The current standard for disclosure in patent law is the same for an invention produced by the use of AI as any invention generated by a human being without the use of AI. However, the use of AI in the inventive process should necessitate a reevaluation of patent law’s disclosure function because: (1) AI can produce a volume of such fictitious or imaginary patent applications (that meet enablement and written descriptions requirements) that would stress the USPTO and the patent system; and (2) advanced AI in the form of deep learning, which is not well understood (due to hidden layers with weights that evolve) may insufficiently describe the making and using of the invention (even with disclosure of diagrams showing a representation of the utilized AI).

Such AI capabilities challenge the current purposes of patent law, and require assessing and answering the following questions for societal reasons: Should patent law embrace the unreal fictitious and imaginary AI-generated output, and if so how can the unreal be detected in patent examination from disclosure of that created by a human? Should inventors be required to disclose the use of AI in the inventive process, and should it matter for society?

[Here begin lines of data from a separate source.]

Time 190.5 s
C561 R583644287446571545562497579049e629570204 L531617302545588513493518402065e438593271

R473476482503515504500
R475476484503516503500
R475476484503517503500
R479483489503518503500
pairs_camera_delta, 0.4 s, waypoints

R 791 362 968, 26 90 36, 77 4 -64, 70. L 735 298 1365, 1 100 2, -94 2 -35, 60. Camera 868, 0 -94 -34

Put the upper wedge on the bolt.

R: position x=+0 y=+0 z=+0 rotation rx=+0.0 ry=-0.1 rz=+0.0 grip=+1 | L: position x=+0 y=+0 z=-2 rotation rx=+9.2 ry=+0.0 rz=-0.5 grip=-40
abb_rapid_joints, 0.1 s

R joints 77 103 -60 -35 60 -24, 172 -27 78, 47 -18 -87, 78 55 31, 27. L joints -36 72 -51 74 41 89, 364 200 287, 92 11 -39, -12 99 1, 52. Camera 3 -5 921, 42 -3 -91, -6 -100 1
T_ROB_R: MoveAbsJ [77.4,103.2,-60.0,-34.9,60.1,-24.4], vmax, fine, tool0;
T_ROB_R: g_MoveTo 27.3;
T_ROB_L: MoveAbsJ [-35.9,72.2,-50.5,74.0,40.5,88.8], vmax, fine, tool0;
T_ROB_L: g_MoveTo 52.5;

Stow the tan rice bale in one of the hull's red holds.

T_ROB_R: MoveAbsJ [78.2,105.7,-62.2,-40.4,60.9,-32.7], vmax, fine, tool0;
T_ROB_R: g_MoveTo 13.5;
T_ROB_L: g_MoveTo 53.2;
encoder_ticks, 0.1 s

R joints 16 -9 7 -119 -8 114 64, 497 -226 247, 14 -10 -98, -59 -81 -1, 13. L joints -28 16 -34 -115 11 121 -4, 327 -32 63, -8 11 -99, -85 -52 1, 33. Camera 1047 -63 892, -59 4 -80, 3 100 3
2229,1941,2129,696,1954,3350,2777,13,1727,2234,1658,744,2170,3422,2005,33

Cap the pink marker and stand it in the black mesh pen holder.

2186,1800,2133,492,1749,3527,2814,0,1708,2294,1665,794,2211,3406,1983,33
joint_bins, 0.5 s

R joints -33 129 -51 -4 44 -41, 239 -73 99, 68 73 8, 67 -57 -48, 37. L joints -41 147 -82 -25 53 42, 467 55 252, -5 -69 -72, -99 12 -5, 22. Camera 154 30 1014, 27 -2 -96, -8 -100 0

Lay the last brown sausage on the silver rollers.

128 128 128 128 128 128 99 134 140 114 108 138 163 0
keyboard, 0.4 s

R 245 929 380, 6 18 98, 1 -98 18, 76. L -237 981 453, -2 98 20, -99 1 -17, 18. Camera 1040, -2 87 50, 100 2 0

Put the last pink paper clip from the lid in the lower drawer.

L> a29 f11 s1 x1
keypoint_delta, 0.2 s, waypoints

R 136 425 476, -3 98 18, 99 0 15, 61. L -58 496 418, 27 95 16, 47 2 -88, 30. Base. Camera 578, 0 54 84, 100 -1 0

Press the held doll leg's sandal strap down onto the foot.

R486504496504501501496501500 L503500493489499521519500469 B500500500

Patents are conditioned on inventors describing their inventions, and patent law’s enablement doctrine focuses on the particular result of the invention process. While patent doctrine focuses on the end state and not the tool used in the process of inventing, in contrast, I argue that the use of AI in inventing profoundly and fundamentally challenges disclosure theory in patent law.

AI transforms inventing for two reasons that address the aforementioned reasons for reevaluation of patent law’s disclosure function: (1) The use of an AI-based tool in the invention process can make it appear as if the AI-generated output was produced by a human, when in fact, it was not so; and (2) even if an inventor disclosed the use of an AI-based tool, others may not be able to make or use the invention since the AI-based tool’s operation may not be transparent and replicable. These complexities require enhancing the disclosure requirement, and in so doing, present patent and trade secret considerations for society and for inventors.

The USPTO cannot reasonably expect patent examiners to confirm whether the patent application is for an invention that is fictitious or unexplainable in an era of increasing use of AI-based tools in the inventive process, and heightened disclosure provides a better verification mechanism for society. I argue that enhanced patent disclosure for AI has an important role to play in equilibrating an appropriate level of quid pro quo.

While there are trade-offs to explaining how the applied AI-based tools develop AI-generated output, I argue for: (1) a range of incentive options for enhanced AI patent disclosure, and (2) establishing a data deposit requirement as an alternative disclosure. My article’s theoretical contributions define a framework for subsequent empirical verification of whether an inventor will opt for trade secrecy or patent protection when there is use of AI-based tools in the inventive process, and if so, for which aspects of the invention.

There are a plethora of issues that the patent system and the USPTO should consider as inventors continue to use AI, and consideration should be given to disclosure as AI technology develops and is used even more in the inventive process.